CloudWatch natively captures stdout/stderr from every task. Beyond that, I would recommend setting up a few bits:

Failed Tasks
Have any failed tasks (be that due to OOM, whatever else) be sent to your Slack channel via SNS for manual inspection.

Resource alarms
Using Container Insights you can easily get per-task resource metrics (CPU, memory), and you can create alarms based on these metrics to fit your needs.

Write status updates back to the bucket
You can have the processing script writes status updates back to S3. Imagine a simple status.json output which updates throughout the process:

{
    "file": "uploads/2026-02-14/transactions-9bc7fd.parquet",
    "status": "completed",
    "output": "s3://acme-file-pipeline/processed/2026-02-14/transactions-9bc7fd_aggregated.parquet",
    "rows_processed": 47200000,
    "started_at": "2026-02-14T09:15:03Z",
    "completed_at": "2026-02-14T09:15:37Z"
  }

You can build a lightweight dashboard that just polls those status files.
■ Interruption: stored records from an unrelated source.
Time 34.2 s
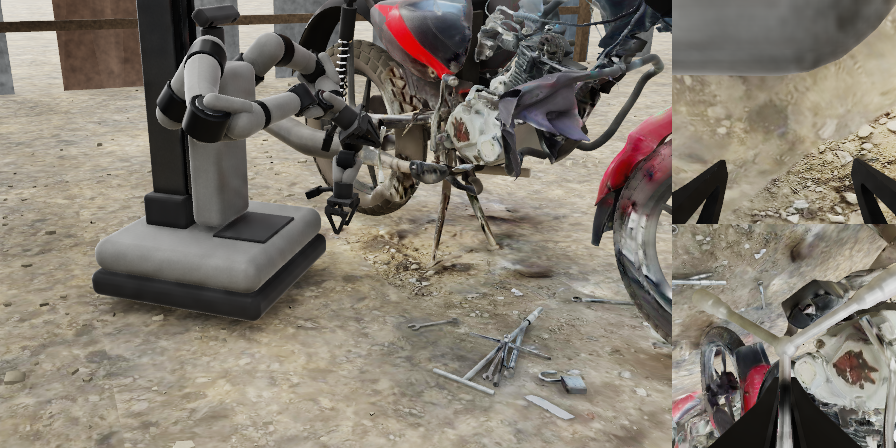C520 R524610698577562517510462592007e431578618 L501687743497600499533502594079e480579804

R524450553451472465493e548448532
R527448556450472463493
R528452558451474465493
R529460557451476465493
A static page alongside a simple API generating pre-signed S3 URLs, with a bit of JavaScript that fetches status.json from S3 will work absolutely fine for most use cases.

When you actually need the big guns

Use Spark/Databricks/EMR when:

You need to join or shuffle across multiple large datasets that don’t fit in memory on a single machine. (although, you could also consider using something like Polars in streaming mode)
Your processing requires iterative algorithms (e.g. ML training on huge datasets)
You actually have petabytes

For everything else, e.g. one-at-a-time ETL, media transcoding, document processing, report generation, data validation and so on - in my opinion a Fargate task is simpler, cheaper, and easier to debug.

Wrapping up

Start boring. Chances are you don’t need that much. You can always add more later if you need to. Fargate is an excellent choice. Lambda also works, but then you need to consider the hard timeout limit of 15 minutes per execution, and it will also work out to be a bit more expensive. Most large public clouds have their own version of these, just with different names.

The best infrastructure is the stuff you don’t have to think about. I’ve built the pipeline described in this post multiple times. These pipelines have processed billions of records, transcoded lots of large media files, and the only time I ever need to look at it is when I get a Slack alert, which practically never happens.